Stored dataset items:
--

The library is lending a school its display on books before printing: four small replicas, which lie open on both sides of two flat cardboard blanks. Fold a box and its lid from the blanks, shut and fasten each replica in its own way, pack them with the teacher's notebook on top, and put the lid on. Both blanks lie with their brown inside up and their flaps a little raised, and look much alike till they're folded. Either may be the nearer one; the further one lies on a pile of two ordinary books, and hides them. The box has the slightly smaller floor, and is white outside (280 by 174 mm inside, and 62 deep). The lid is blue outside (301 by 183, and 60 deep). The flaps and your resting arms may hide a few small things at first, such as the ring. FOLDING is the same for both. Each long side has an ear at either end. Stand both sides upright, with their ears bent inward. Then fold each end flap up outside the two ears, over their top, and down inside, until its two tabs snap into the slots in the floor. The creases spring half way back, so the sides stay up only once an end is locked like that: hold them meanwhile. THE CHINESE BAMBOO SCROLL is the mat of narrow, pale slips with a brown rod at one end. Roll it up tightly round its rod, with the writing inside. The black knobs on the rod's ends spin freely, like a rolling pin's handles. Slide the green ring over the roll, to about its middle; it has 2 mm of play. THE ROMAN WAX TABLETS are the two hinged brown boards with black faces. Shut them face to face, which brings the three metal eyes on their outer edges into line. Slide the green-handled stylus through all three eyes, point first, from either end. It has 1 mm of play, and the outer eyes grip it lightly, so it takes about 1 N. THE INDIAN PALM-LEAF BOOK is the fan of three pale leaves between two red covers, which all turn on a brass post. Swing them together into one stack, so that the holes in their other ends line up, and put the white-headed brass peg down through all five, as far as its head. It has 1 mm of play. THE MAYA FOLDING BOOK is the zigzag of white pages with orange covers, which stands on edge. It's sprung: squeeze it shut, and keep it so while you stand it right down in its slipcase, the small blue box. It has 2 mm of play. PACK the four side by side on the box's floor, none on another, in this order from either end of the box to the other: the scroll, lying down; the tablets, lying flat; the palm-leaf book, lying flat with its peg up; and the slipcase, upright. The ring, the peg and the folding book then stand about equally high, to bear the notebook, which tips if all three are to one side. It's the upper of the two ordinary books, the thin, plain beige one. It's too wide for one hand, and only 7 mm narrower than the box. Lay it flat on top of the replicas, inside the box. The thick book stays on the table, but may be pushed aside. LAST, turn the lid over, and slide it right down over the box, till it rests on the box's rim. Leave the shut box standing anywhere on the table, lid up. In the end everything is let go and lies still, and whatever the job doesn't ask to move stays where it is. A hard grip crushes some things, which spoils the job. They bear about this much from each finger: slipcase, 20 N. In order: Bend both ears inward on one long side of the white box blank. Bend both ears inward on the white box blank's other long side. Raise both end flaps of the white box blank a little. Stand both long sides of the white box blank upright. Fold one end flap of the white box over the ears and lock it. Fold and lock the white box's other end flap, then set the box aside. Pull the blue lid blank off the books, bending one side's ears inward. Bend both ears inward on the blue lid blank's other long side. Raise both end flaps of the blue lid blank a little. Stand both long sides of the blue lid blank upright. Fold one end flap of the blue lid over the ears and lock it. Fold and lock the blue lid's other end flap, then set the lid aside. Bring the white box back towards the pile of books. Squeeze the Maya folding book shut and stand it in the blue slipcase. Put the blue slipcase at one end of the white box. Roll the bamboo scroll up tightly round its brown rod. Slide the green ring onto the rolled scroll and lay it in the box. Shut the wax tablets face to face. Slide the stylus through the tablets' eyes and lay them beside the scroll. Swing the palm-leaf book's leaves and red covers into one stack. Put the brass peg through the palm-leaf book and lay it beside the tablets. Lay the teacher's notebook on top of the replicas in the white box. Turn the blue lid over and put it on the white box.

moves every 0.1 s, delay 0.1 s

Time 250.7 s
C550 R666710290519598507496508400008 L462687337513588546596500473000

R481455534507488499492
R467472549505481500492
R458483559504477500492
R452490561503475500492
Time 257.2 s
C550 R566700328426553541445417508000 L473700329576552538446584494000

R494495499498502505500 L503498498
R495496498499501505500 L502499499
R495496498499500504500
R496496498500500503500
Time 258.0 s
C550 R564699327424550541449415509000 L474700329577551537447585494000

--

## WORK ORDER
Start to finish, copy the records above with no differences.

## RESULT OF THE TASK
The library is lending a school its display on books before printing: four small replicas, which lie open on both sides of two flat cardboard blanks. Fold a box and its lid from the blanks, shut and fasten each replica in its own way, pack them with the teacher's notebook on top, and put the lid on. Both blanks lie with their brown inside up and their flaps a little raised, and look much alike till they're folded. Either may be the nearer one; the further one lies on a pile of two ordinary books, and hides them. The box has the slightly smaller floor, and is white outside (280 by 174 mm inside, and 62 deep). The lid is blue outside (301 by 183, and 60 deep). The flaps and your resting arms may hide a few small things at first, such as the ring. FOLDING is the same for both. Each long side has an ear at either end. Stand both sides upright, with their ears bent inward. Then fold each end flap up outside the two ears, over their top, and down inside, until its two tabs snap into the slots in the floor. The creases spring half way back, so the sides stay up only once an end is locked like that: hold them meanwhile. THE CHINESE BAMBOO SCROLL is the mat of narrow, pale slips with a brown rod at one end. Roll it up tightly round its rod, with the writing inside. The black knobs on the rod's ends spin freely, like a rolling pin's handles. Slide the green ring over the roll, to about its middle; it has 2 mm of play. THE ROMAN WAX TABLETS are the two hinged brown boards with black faces. Shut them face to face, which brings the three metal eyes on their outer edges into line. Slide the green-handled stylus through all three eyes, point first, from either end. It has 1 mm of play, and the outer eyes grip it lightly, so it takes about 1 N. THE INDIAN PALM-LEAF BOOK is the fan of three pale leaves between two red covers, which all turn on a brass post. Swing them together into one stack, so that the holes in their other ends line up, and put the white-headed brass peg down through all five, as far as its head. It has 1 mm of play. THE MAYA FOLDING BOOK is the zigzag of white pages with orange covers, which stands on edge. It's sprung: squeeze it shut, and keep it so while you stand it right down in its slipcase, the small blue box. It has 2 mm of play. PACK the four side by side on the box's floor, none on another, in this order from either end of the box to the other: the scroll, lying down; the tablets, lying flat; the palm-leaf book, lying flat with its peg up; and the slipcase, upright. The ring, the peg and the folding book then stand about equally high, to bear the notebook, which tips if all three are to one side. It's the upper of the two ordinary books, the thin, plain beige one. It's too wide for one hand, and only 7 mm narrower than the box. Lay it flat on top of the replicas, inside the box. The thick book stays on the table, but may be pushed aside. LAST, turn the lid over, and slide it right down over the box, till it rests on the box's rim. Leave the shut box standing anywhere on the table, lid up. In the end everything is let go and lies still, and whatever the job doesn't ask to move stays where it is. A hard grip crushes some things, which spoils the job. They bear about this much from each finger: slipcase, 20 N. In order: Bend both ears inward on one long side of the white box blank. Bend both ears inward on the white box blank's other long side. Raise both end flaps of the white box blank a little. Stand both long sides of the white box blank upright. Fold one end flap of the white box over the ears and lock it. Fold and lock the white box's other end flap, then set the box aside. Pull the blue lid blank off the books, bending one side's ears inward. Bend both ears inward on the blue lid blank's other long side. Raise both end flaps of the blue lid blank a little. Stand both long sides of the blue lid blank upright. Fold one end flap of the blue lid over the ears and lock it. Fold and lock the blue lid's other end flap, then set the lid aside. Bring the white box back towards the pile of books. Squeeze the Maya folding book shut and stand it in the blue slipcase. Put the blue slipcase at one end of the white box. Roll the bamboo scroll up tightly round its brown rod. Slide the green ring onto the rolled scroll and lay it in the box. Shut the wax tablets face to face. Slide the stylus through the tablets' eyes and lay them beside the scroll. Swing the palm-leaf book's leaves and red covers into one stack. Put the brass peg through the palm-leaf book and lay it beside the tablets. Lay the teacher's notebook on top of the replicas in the white box. Turn the blue lid over and put it on the white box.

moves every 0.1 s, delay 0.1 s

Time 250.7 s
C550 R666710290519598507496508400008 L462687337513588546596500473000

R481455534507488499492
R467472549505481500492
R458483559504477500492
R452490561503475500492
Time 257.2 s
C550 R566700328426553541445417508000 L473700329576552538446584494000

R494495499498502505500 L503498498
R495496498499501505500 L502499499
R495496498499500504500
R496496498500500503500
Time 258.0 s
C550 R564699327424550541449415509000 L474700329577551537447585494000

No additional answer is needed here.